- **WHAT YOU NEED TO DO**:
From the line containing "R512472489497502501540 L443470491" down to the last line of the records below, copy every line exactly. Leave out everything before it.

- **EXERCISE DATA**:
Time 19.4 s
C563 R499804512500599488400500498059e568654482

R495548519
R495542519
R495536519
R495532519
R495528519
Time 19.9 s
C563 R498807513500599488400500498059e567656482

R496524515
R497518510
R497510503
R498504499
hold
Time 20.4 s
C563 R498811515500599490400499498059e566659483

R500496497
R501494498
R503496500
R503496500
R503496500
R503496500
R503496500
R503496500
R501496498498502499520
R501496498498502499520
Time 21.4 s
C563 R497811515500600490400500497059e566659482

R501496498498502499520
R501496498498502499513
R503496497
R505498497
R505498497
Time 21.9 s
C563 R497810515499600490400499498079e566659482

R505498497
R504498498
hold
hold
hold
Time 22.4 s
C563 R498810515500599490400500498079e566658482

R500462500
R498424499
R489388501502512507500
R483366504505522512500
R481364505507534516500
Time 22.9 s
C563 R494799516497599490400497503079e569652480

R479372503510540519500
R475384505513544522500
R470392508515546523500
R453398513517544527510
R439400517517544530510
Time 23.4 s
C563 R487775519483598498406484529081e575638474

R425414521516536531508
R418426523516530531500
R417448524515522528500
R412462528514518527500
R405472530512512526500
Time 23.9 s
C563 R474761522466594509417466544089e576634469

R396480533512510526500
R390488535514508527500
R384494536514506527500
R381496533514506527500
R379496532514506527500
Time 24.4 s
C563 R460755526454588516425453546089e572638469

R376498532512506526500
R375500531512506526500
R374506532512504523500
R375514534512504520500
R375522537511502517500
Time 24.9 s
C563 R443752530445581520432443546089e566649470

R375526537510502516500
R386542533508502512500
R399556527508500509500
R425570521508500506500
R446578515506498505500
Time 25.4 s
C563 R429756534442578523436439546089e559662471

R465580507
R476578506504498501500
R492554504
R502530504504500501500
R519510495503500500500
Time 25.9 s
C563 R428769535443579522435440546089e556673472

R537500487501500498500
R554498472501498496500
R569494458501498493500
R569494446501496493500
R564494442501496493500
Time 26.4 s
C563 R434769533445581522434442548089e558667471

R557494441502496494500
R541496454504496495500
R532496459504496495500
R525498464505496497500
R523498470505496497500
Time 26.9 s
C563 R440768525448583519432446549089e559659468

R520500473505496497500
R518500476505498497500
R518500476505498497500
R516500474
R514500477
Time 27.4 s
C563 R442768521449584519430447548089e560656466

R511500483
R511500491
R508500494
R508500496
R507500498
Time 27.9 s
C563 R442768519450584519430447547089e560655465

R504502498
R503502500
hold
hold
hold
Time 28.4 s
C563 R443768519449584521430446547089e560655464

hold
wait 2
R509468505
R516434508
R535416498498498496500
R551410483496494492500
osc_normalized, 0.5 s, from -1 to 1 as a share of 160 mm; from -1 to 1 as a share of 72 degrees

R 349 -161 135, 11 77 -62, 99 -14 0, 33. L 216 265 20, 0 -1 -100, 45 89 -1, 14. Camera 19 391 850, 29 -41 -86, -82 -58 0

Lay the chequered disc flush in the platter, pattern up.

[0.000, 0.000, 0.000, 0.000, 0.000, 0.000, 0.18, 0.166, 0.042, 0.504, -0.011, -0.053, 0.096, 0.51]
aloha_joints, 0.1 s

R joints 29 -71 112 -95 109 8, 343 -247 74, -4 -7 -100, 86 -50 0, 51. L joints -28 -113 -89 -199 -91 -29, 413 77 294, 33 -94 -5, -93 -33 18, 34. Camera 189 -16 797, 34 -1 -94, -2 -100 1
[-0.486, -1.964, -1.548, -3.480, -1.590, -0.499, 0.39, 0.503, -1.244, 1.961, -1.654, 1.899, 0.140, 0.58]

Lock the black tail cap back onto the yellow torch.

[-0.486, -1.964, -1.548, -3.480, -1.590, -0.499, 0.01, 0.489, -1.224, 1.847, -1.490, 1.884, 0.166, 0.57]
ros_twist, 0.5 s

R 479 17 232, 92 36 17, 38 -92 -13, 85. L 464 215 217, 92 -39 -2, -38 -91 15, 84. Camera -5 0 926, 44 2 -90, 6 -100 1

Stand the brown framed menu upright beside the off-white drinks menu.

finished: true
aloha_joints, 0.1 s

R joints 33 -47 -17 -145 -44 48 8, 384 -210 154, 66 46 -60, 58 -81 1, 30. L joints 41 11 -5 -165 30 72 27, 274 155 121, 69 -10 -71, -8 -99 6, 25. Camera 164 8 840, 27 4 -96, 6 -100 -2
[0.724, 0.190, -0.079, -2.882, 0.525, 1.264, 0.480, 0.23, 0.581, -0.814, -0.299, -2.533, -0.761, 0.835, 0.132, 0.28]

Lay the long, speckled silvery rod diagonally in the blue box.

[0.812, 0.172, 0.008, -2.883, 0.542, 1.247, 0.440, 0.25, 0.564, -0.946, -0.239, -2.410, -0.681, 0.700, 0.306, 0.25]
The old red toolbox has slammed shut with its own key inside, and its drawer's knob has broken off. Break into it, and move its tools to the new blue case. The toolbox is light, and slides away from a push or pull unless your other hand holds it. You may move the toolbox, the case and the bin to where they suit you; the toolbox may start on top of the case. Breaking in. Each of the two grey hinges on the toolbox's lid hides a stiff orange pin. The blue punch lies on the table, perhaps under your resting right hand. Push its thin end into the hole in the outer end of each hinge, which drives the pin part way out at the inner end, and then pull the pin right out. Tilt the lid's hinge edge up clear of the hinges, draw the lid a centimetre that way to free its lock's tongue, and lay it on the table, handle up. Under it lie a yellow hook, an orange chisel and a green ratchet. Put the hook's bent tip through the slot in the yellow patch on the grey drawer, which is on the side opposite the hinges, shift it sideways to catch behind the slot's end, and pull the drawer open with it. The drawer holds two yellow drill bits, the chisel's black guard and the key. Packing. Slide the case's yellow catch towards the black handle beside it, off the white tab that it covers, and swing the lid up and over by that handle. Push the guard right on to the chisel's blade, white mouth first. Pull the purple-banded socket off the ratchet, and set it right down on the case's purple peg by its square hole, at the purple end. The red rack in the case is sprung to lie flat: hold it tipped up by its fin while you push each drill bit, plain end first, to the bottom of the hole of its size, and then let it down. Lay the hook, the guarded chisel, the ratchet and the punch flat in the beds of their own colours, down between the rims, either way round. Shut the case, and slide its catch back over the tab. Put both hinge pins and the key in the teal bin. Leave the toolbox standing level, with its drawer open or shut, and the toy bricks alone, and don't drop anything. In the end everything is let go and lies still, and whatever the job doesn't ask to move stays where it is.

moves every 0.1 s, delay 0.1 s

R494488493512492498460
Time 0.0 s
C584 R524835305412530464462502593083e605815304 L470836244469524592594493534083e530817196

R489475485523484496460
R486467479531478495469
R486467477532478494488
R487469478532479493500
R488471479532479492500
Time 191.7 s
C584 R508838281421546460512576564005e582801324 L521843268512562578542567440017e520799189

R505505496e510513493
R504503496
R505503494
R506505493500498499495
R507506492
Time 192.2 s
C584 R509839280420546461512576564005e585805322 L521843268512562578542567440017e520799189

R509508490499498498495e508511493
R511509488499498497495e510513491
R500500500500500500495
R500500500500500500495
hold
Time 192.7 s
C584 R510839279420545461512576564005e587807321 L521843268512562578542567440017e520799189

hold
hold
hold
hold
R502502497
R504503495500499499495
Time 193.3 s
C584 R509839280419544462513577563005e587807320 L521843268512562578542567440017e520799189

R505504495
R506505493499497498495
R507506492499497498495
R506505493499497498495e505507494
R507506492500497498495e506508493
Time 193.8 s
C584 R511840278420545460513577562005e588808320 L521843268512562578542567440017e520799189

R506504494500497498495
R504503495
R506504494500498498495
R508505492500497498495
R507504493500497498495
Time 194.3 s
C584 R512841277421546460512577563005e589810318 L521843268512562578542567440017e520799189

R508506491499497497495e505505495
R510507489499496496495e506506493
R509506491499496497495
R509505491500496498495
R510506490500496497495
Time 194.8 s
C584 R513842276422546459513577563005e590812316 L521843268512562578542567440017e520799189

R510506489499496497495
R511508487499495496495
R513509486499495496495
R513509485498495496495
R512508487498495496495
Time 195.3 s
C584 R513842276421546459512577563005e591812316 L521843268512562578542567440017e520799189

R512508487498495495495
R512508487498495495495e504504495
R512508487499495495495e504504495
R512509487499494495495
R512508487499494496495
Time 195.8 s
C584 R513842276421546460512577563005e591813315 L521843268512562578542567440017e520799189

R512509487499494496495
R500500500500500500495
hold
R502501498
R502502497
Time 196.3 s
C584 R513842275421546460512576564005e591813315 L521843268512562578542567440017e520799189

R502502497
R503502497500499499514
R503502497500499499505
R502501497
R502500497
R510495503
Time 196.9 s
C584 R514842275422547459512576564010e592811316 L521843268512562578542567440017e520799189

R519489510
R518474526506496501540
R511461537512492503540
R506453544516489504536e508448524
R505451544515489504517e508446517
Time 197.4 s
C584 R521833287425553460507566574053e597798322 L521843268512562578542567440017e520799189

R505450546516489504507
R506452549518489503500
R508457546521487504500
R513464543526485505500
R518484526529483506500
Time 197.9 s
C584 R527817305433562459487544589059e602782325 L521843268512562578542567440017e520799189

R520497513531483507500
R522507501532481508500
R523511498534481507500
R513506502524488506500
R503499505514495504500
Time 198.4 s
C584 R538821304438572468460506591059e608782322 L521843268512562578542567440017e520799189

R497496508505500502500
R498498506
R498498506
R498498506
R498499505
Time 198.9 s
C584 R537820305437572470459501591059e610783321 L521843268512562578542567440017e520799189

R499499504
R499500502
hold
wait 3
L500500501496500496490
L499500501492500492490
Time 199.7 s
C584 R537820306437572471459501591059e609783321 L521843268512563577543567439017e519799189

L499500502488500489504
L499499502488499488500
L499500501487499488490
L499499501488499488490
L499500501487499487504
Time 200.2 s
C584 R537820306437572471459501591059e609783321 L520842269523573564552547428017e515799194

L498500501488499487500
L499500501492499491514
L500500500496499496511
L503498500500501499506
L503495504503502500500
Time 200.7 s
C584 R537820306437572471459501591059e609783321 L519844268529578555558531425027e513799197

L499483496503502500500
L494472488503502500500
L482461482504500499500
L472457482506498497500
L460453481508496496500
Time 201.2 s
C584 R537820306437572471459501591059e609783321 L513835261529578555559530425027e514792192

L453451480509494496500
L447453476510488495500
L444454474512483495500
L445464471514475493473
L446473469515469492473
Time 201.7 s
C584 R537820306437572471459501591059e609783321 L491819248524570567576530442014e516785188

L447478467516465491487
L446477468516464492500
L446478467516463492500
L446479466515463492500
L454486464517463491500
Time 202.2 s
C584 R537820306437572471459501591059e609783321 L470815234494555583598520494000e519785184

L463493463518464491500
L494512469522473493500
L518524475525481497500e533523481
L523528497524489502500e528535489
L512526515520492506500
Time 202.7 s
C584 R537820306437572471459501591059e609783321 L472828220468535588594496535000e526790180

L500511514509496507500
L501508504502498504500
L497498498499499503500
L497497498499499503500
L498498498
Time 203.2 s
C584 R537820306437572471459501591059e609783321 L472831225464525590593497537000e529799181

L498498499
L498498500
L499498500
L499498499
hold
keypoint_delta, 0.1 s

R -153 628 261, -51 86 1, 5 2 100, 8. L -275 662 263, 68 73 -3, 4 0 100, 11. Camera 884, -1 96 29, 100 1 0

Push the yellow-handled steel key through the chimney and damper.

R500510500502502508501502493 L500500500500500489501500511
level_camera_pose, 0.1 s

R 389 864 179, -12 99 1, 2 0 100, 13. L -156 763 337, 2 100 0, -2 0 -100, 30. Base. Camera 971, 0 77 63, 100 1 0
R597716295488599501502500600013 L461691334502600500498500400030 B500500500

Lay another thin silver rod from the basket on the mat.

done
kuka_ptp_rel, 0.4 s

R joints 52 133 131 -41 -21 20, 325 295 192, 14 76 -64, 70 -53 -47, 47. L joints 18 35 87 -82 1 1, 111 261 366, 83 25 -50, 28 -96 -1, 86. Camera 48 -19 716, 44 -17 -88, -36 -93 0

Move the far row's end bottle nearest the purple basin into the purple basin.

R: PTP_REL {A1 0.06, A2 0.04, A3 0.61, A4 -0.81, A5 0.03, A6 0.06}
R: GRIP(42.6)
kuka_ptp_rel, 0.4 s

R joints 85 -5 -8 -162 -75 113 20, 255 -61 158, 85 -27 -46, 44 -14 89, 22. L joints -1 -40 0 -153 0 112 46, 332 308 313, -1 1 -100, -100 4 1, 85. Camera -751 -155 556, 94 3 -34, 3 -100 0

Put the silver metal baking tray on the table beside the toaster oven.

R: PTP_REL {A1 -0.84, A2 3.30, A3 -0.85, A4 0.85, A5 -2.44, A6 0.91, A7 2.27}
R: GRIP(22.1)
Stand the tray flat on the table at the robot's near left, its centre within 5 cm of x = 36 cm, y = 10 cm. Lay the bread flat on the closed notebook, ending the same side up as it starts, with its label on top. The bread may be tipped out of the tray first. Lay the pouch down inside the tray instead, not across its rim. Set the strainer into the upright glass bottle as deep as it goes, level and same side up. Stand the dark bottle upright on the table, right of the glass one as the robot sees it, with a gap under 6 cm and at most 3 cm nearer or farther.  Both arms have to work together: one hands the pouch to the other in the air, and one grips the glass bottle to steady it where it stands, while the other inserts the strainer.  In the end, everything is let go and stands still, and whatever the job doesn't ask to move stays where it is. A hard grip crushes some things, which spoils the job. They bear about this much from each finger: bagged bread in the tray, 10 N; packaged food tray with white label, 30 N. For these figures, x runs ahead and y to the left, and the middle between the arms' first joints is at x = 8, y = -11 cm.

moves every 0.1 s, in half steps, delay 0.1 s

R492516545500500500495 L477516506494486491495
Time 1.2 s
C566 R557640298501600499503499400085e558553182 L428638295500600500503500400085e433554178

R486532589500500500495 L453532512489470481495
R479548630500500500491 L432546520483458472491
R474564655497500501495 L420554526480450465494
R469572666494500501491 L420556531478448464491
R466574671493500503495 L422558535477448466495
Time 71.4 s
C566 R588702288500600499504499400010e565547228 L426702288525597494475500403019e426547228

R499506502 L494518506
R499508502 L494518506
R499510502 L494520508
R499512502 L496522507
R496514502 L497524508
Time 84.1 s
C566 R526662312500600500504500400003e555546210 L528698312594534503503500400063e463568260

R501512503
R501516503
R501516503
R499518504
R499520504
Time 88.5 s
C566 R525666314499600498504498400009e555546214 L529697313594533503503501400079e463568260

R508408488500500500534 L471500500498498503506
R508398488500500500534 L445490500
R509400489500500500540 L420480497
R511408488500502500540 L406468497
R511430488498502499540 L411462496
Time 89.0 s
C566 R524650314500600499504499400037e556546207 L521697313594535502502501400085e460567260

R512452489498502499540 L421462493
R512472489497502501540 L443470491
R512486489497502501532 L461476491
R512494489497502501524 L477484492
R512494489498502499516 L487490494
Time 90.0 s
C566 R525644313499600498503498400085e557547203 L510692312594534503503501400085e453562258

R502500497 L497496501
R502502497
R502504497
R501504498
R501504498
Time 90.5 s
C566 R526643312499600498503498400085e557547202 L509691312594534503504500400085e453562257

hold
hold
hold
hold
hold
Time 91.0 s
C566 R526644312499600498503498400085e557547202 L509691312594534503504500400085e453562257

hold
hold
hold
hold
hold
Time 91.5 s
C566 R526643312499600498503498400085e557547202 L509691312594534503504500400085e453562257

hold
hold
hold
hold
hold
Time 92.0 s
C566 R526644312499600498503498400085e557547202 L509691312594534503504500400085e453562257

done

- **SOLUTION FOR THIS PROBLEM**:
R512472489497502501540 L443470491
R512486489497502501532 L461476491
R512494489497502501524 L477484492
R512494489498502499516 L487490494
Time 90.0 s
C566 R525644313499600498503498400085e557547203 L510692312594534503503501400085e453562258

R502500497 L497496501
R502502497
R502504497
R501504498
R501504498
Time 90.5 s
C566 R526643312499600498503498400085e557547202 L509691312594534503504500400085e453562257

hold
hold
hold
hold
hold
Time 91.0 s
C566 R526644312499600498503498400085e557547202 L509691312594534503504500400085e453562257

hold
hold
hold
hold
hold
Time 91.5 s
C566 R526643312499600498503498400085e557547202 L509691312594534503504500400085e453562257

hold
hold
hold
hold
hold
Time 92.0 s
C566 R526644312499600498503498400085e557547202 L509691312594534503504500400085e453562257

done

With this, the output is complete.